The boards of well-run companies are no longer asking about AI strategy in the abstract. They are asking specific operational questions: which AI systems are making or influencing consequential decisions, who is accountable when those systems get it wrong, and what the regulatory exposure is in each jurisdiction the company operates in. CEOs who cannot answer these questions with specificity are losing board confidence. CEOs who can are gaining it.
Why AI Governance Has Become a Board Priority
The catalyst has been a series of high-profile AI failures over the past eighteen months. Not catastrophic failures, but the kind that are expensive, embarrassing, and — critically — attributable. A lending institution's AI underwriting system found to have systematic bias. A healthcare company's AI-assisted diagnostic tool producing recommendations outside its validated use case. In each case, the board's first question after the fact was: who knew about this risk, and what was the governance structure around it? The answer, in most cases, was that nobody had asked the question in advance.
Boards have taken note. AI governance has moved from a technical topic that could be delegated entirely to the CTO or CISO to a board-level topic with real liability implications for directors who failed to exercise appropriate oversight.
The Five Questions Your Board Will Ask
- 01Strategy: What is our AI strategy and how does it translate to competitive advantage? Not "we are using AI" — specifically where and how, and what does the outcome look like in three years?
- 02Risk: What are the AI risks we are exposed to — in our own systems and in our vendors — and how are we managing them?

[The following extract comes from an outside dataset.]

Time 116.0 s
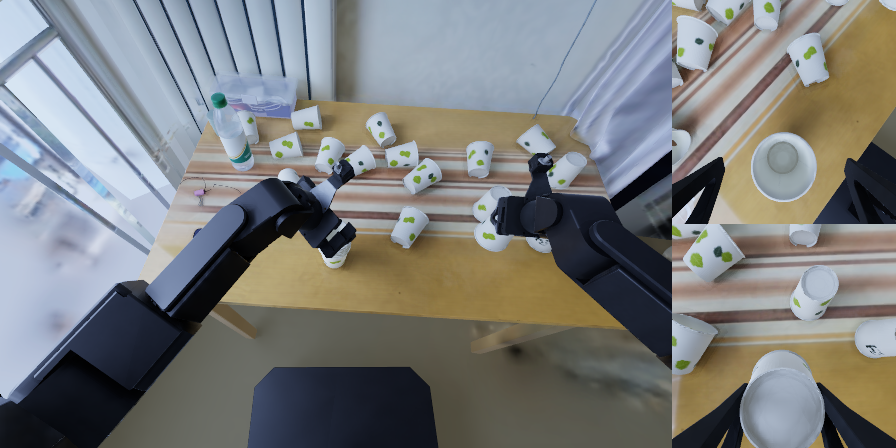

- 03Accountability: Who in the organisation is accountable for AI decisions? Is there a clear ownership structure?
- 04Governance: What is our AI governance framework? How do we decide which AI use cases to pursue, what oversight is applied, and when a human must be in the loop?
- 05Regulatory: What is our regulatory exposure from AI across all jurisdictions? What is our EU AI Act compliance posture?

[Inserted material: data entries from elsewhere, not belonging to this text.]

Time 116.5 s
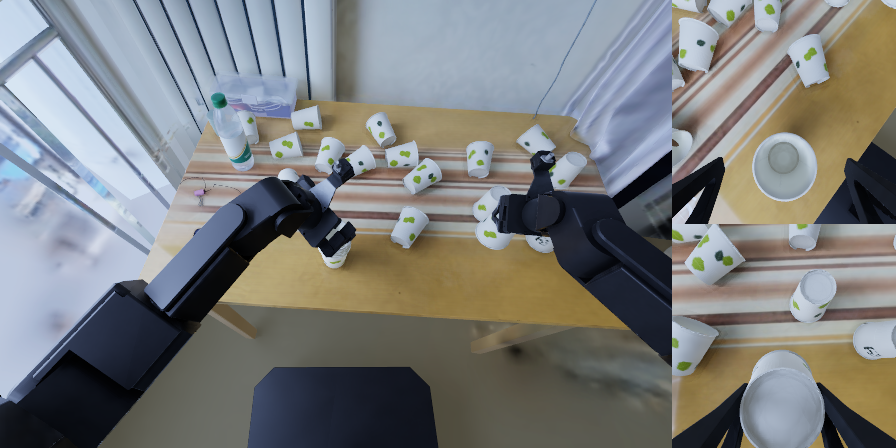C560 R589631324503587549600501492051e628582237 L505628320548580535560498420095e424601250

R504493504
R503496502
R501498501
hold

What Good AI Governance Actually Looks Like
An AI Inventory
The most basic governance requirement is knowing what AI systems are operating in your organisation and what decisions they are making or influencing. You cannot govern what you cannot see. An AI inventory — updated at least quarterly — is the foundation of everything else. The majority of enterprises that have done a systematic audit have discovered AI deployments they did not know about, often embedded in vendor products or deployed by business units without central visibility.
A Risk Tiering Framework
Not all AI decisions carry the same risk. A risk tiering framework classifies AI use cases by the consequence of an error and the reversibility of the decision, and applies proportionate oversight to each tier. This is what allows you to be genuinely fast on low-risk AI deployment while being genuinely rigorous on high-risk deployment — without the blanket caution that slows everything equally.
Clear Human-in-the-Loop Requirements
For consequential decisions, the governance framework should specify when a human must be in the loop, at what threshold, and with what authority to override the AI recommendation. This is not just a risk management requirement — it is an increasingly common regulatory requirement, and it will be examined by regulators and counterparties who have been through AI-related incidents elsewhere.

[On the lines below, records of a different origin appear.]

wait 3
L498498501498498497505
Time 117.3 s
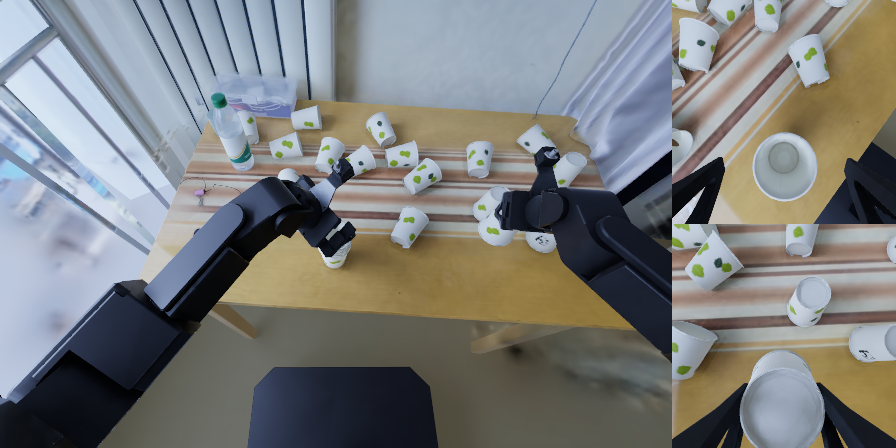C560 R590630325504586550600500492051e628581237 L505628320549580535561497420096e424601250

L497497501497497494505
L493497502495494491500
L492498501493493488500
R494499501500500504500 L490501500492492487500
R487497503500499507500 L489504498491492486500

The CEO's Specific Role in AI Governance
AI governance is ultimately an organisational design question, and organisational design is a CEO responsibility. The specific things a CEO needs to own: the accountability structure (someone needs to be accountable for AI across the enterprise, with real organisational authority), the governance cadence (quarterly review of high-risk AI deployments, with board visibility at least annually), and the culture (the most effective governance frameworks work because the organisation treats AI accountability as a real responsibility, not a compliance exercise).
That culture starts with the CEO's posture toward AI risk — whether AI failures are treated as learning opportunities to be examined honestly, or as embarrassments to be minimised.